Unfortunately, the wording of the headline could not have been more accurate. It admits that the more ruthless and cunning team won the game.

But was this a true soccer exhibition – i.e. a clean sporting event – or a free-for-all fracas on the pitch? I admit that I am not such a devoted soccer fan, but I have been watching on television a number of recent World Cup games and I arrived at the inevitable conclusion that what I have seen was hardly a pure sporting event, a nice football game as I once knew.

What I saw – and the films and other pundits have indeed corroborated my observations – was not a civilized, well-ruled football game, but a painful-to-watch, fast-running competition during which the players of both sides of the field used every possible trick – kicking, pushing or shoving each other in order to gain an advantageous position.

They didn’t hesitate to throw themselves down between the legs of their adversaries to stop a well-aimed attack, whenever one player or another was in a position to score a goal.

Yes, there was a referee wandering amongst the players and he was apparently well-aware of what was going on, but he intervened only on those rare occasions when it was all too obvious that a criminal act took place to the point that he couldn’t pretend to ignore.

The matches were no longer a gentleman’s game, but a wild goose chase in which the stronger and most enterprising and cunning team of players would surely score most points and win the game.

Perhaps I am simply naïve and this is what soccer has become today. Perhaps the fantastic sums that soccer players are paid nowadays had changed sportsmen into gladiators or high-priced, on-field assassins.

Yet, if all that saw was true, only rough and cunning individuals could succeed in such a sport.

We look to the World Cup finals as setting an example for our youth and the Israeli sporting world. But if this is modern soccer’s real world, then we should rightly fear that our own soccer education in Israel will eventually follow such example and produce ruthless individuals, disrespectful of any rules, firmly believing that only cunning and pure power matters, and all rules should be ignored for the sake of an ultimate victory.

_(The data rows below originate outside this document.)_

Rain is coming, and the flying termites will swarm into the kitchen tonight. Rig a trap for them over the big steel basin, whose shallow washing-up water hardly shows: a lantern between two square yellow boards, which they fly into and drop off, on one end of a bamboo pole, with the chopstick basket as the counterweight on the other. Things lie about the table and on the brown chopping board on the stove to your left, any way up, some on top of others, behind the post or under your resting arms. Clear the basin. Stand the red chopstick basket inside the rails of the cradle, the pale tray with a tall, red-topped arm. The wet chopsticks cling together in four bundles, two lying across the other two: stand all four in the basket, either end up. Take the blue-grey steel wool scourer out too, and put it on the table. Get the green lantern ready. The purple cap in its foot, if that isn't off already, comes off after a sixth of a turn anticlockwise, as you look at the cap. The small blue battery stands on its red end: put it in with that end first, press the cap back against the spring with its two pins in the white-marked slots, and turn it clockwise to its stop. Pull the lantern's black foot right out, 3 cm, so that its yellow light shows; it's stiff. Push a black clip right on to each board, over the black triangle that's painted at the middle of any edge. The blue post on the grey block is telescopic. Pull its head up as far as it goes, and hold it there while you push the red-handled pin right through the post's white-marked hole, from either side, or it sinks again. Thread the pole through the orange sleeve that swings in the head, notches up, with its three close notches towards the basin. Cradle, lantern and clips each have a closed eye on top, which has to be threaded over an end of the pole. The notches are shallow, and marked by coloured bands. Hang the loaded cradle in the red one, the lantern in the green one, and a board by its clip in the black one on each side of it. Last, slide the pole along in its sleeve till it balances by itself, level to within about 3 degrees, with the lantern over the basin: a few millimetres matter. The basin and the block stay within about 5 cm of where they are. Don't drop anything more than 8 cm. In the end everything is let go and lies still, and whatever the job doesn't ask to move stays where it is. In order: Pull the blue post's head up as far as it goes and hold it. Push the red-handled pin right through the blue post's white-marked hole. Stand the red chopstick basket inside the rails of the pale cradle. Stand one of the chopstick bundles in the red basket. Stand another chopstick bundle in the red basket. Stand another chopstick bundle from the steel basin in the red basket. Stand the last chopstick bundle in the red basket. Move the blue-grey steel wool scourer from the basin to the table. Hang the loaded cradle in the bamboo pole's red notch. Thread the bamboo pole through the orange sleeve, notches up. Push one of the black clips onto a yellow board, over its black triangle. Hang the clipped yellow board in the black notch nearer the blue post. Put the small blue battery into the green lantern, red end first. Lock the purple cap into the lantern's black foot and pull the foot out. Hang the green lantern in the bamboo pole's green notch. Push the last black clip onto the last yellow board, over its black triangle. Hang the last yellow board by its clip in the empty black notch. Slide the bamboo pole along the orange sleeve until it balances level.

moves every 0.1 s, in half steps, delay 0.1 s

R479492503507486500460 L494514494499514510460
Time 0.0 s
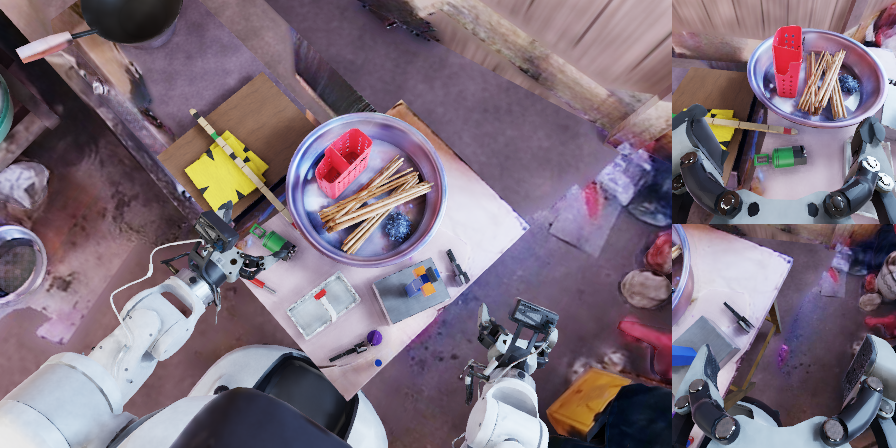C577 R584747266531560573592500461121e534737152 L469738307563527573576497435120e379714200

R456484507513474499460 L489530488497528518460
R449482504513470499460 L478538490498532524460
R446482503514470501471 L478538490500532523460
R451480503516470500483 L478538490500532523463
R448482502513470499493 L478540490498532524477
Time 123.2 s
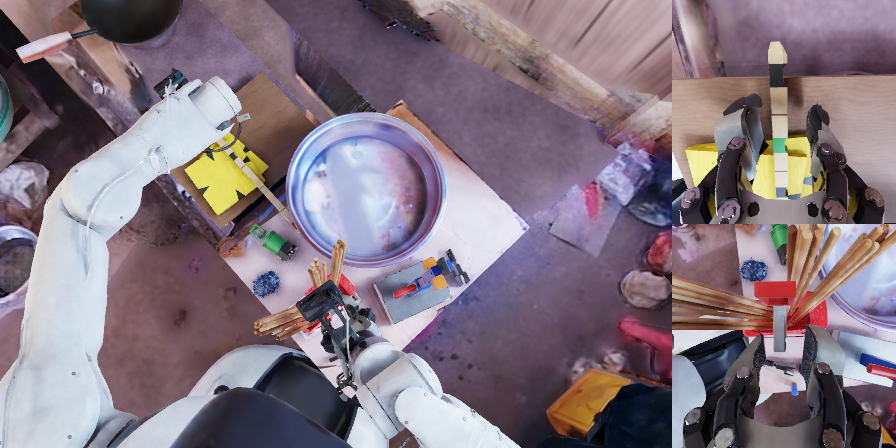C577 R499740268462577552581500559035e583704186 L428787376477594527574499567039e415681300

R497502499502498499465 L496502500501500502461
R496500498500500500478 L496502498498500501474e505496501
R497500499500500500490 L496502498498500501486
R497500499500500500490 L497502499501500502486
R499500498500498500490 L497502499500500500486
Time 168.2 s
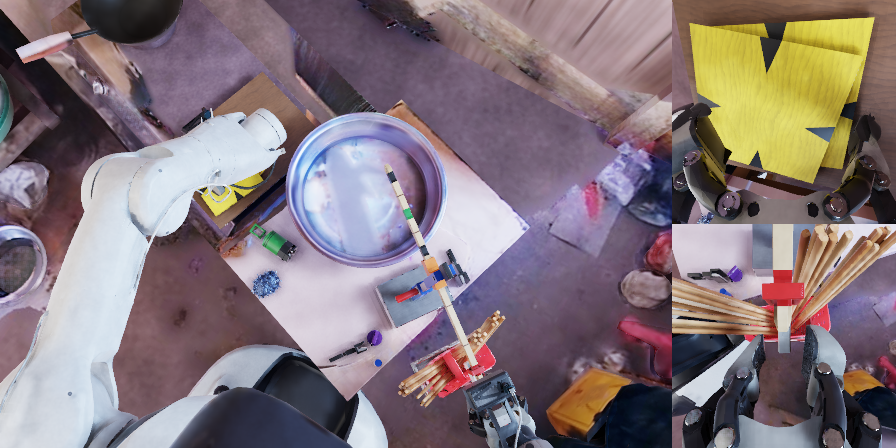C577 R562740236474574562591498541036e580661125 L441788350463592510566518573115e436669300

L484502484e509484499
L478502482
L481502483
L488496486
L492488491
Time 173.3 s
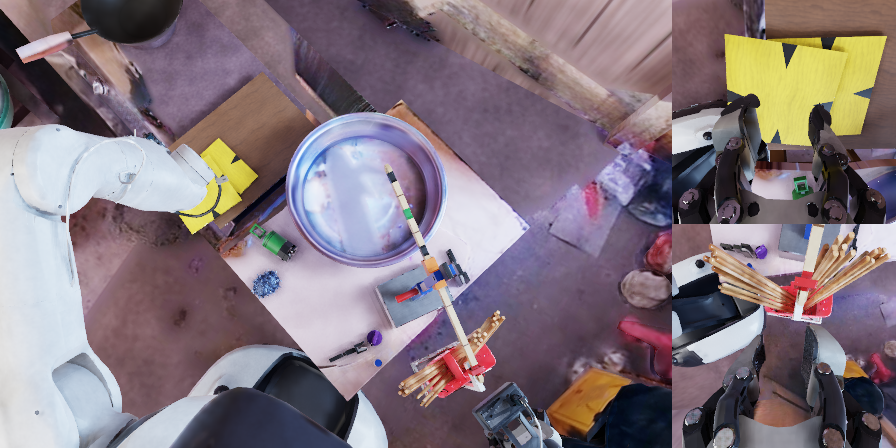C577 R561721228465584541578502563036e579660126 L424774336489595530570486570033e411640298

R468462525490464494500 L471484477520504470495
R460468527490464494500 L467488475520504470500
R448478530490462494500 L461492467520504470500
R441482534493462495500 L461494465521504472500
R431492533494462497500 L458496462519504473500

I am sure that many will agree with me that this is not what the concept of a real sporting competition should be about.

This issue is of particular importance for our youth in development towns, where soccer is maybe the most valuable educational and recreational tool. Soccer can serve as a great positive force, if all its regulations are accurately observed.

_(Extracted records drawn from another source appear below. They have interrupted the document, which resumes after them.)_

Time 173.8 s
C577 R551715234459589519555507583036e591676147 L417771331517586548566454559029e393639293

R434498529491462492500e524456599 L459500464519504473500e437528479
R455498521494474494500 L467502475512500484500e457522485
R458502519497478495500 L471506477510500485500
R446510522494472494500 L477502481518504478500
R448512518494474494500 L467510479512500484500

Notions of teamwork, discipline, sportsmanship, respect are values that are all learned on the pitch.

But the picture of a soccer player who puts his leg forward to stop his contender from scoring a goal and forces him down to fall in a great pain is certainly not what we want, and yet are forced to see so often.

There were numerous occasions where two or three, or even four players got entangled, not by accident, but by a sly or sneaky intervention of one unscrupulous defender. Perhaps it is all the better that Israel failed to qualify for the World Cup (or maybe not).

We can hardly learn anything from watching a painful spectacle where every other minute another player is forced down the ground in convulsions, kicked down by his adversary.

Excessive violence renders all final results absolutely meaningless, at least in my mind.

There is perhaps nothing more beautiful and more exciting than a properly played (and judged) soccer game. Certain amount of painful encounters is inevitable in every match. However, unfortunately the scene from Brazil has exposed too many dirty tricks to allow us to cherish the contenders and possible winners.

Some observers claim that it is high time for the money-wasting and corrupt FIFA to be dissolved, or replaced. I don’t know whether such rumors are true or not, but having watched the recent games on this highest international stage, I must conclude that they hardly do justice to the purity of real sport, to the multitude of participants and fans who expected a fair fight and to the players themselves.

The author, Mr. Zvielli, is a 93-year-old soccer fan who has been working at The Jerusalem Post for 69 years (and counting). He was eight years old at the time of the inaugural World Cup in 1930 and has been able to follow most, if not all, of the now-20 editions of the tournament.